I think the touch typing sounds a good idea - I will d/w school in sept.

Fingers crossed for the neuropsychologist to come back with some answers or possible avenues to investigate.

Scoutfinchmockingbird - ds1 is extremely well behaved at school, in fact he is very anxious about upsetting teachers. Gets anxious and upset sometimes but never ever cross, rude or tantrums like we see at home.

OP posts:
firsttimemothergoose · 10/08/2018 20:38

You mention your DS was premature, was it a traumatic birth?
Did he crawl? Did he bum shuffle? Did he walk early or late?

Many dyslexics can read but struggle with spelling, hyperlexia being one type. Don’t worry about spellings for now ( I hate spelling tests like this in schools for so many reasons)

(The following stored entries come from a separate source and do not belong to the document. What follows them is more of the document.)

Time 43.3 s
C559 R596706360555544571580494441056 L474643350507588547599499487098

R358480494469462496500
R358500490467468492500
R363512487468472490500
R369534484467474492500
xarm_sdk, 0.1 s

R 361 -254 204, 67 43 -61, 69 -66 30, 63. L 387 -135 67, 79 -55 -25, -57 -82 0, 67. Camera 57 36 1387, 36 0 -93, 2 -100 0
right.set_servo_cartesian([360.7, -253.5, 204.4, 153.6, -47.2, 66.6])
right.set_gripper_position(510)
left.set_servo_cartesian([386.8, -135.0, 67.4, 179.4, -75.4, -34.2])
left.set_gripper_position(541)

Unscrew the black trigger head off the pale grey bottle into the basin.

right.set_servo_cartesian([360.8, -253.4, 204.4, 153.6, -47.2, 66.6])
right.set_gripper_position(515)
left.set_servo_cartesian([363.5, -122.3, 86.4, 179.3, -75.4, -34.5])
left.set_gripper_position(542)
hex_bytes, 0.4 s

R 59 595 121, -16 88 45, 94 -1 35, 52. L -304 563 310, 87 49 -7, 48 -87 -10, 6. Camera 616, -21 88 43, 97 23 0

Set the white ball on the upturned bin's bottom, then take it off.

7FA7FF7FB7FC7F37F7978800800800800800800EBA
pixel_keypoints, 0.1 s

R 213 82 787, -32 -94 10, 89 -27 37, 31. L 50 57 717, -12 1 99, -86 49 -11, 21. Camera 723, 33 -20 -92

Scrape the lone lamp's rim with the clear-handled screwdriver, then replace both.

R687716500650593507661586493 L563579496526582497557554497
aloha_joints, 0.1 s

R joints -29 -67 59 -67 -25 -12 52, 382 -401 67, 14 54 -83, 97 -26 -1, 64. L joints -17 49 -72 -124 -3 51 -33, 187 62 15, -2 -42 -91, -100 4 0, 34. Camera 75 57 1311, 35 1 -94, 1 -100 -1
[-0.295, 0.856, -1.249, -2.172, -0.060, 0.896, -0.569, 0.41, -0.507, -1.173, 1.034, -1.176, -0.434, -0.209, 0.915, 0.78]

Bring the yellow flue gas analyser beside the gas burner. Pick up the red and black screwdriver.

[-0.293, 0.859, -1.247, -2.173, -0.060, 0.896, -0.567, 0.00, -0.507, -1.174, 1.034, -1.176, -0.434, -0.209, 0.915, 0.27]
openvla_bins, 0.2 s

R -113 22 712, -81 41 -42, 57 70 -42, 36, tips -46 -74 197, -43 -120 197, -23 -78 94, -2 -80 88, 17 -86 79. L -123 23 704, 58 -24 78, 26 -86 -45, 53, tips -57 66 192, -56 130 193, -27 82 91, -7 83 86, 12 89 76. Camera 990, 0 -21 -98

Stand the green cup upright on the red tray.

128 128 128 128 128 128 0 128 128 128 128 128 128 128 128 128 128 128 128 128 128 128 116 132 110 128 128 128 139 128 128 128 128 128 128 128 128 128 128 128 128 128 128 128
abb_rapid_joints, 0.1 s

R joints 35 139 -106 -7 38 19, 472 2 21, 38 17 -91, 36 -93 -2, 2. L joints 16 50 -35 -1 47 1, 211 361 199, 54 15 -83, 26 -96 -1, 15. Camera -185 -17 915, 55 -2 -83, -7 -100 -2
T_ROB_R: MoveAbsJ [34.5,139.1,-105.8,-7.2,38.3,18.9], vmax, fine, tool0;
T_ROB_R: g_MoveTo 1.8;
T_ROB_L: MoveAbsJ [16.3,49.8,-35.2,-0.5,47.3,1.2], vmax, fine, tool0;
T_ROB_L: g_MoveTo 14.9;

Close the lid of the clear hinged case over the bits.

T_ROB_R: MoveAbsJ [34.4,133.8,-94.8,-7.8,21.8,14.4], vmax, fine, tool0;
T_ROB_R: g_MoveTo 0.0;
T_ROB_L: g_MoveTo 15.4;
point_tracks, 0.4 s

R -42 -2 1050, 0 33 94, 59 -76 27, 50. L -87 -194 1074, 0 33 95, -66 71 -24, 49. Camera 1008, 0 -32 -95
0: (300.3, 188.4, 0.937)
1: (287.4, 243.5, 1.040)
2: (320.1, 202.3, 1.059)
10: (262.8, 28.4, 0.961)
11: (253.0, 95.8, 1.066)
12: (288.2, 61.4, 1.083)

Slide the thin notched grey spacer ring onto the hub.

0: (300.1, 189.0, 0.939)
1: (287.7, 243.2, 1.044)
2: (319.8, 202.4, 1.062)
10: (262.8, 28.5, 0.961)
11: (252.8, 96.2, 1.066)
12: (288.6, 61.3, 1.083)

The best thing to do is see an educational psychologist. Expensive but worth it if you find the right one. Do your research and find one who won’t sit on the fence with a diagnosis.

Remember that your DS feels safe at home with you and this can lead to the difficult behaviour at home. It’s hard but be kind to him, he is obviously finding life hard right now. He is the right age to get an ed.psych. report now so try to get one done. It will be a confidential document so share it! It’s up to you to share with the school etc so please do, otherwise it’s fairly pointless.

You will have a long road ahead of you but one way or another, he will be ok! Good luck.